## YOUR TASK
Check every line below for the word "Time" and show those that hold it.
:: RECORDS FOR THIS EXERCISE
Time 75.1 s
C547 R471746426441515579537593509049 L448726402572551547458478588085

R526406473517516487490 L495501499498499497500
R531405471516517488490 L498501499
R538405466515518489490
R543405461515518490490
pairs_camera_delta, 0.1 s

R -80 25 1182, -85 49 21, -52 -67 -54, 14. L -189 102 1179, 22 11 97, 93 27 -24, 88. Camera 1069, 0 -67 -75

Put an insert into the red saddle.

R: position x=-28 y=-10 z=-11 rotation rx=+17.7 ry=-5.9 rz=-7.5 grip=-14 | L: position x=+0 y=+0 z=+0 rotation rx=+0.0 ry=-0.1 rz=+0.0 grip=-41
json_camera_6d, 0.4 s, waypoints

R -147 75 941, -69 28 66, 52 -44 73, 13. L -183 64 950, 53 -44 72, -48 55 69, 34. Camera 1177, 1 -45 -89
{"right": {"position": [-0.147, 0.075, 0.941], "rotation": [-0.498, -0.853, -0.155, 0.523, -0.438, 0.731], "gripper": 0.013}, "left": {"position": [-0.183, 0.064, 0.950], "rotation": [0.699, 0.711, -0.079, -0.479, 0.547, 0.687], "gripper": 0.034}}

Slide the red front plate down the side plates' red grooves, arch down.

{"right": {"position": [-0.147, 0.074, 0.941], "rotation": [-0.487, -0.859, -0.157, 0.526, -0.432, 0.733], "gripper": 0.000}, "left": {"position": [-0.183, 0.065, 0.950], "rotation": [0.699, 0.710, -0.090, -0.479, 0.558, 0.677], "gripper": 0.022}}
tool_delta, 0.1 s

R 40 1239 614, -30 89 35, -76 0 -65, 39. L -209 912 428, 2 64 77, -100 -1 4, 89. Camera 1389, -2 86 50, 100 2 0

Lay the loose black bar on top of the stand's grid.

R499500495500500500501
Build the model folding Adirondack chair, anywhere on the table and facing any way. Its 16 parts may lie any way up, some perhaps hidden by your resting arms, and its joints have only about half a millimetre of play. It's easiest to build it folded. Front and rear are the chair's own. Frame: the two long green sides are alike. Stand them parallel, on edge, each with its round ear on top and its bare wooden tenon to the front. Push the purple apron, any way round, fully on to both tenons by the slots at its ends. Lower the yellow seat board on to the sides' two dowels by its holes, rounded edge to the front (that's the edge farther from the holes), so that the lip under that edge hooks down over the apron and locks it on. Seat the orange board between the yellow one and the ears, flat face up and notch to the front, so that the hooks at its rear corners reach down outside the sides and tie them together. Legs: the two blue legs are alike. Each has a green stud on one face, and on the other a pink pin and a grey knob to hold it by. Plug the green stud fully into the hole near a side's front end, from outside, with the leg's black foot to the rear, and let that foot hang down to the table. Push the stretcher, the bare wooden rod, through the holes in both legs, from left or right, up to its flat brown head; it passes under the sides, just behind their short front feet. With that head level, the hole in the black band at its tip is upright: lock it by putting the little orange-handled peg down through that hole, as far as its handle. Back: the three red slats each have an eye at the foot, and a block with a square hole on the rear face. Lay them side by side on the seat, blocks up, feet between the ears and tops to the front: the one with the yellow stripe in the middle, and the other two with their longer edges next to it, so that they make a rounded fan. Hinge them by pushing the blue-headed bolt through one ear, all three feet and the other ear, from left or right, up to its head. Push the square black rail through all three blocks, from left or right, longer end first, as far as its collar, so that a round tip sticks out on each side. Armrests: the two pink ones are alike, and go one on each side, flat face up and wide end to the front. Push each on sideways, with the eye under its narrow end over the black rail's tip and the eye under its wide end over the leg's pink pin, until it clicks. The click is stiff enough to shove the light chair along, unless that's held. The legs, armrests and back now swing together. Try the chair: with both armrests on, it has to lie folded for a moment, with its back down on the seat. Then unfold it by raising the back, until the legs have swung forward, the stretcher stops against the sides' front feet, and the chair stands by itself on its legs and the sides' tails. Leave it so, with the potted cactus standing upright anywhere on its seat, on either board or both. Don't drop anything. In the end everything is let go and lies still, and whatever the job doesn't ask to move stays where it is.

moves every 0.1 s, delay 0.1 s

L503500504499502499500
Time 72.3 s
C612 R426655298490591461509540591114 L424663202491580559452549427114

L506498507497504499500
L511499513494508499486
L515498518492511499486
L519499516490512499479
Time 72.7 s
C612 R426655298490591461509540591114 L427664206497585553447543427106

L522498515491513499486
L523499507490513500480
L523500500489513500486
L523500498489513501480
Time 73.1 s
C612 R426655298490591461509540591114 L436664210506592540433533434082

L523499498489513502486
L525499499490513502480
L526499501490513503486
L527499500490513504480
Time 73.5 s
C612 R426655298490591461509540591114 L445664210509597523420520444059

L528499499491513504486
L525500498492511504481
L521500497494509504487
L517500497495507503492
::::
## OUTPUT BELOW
Time 75.1 s
Time 72.3 s
Time 72.7 s
Time 73.1 s
Time 73.5 s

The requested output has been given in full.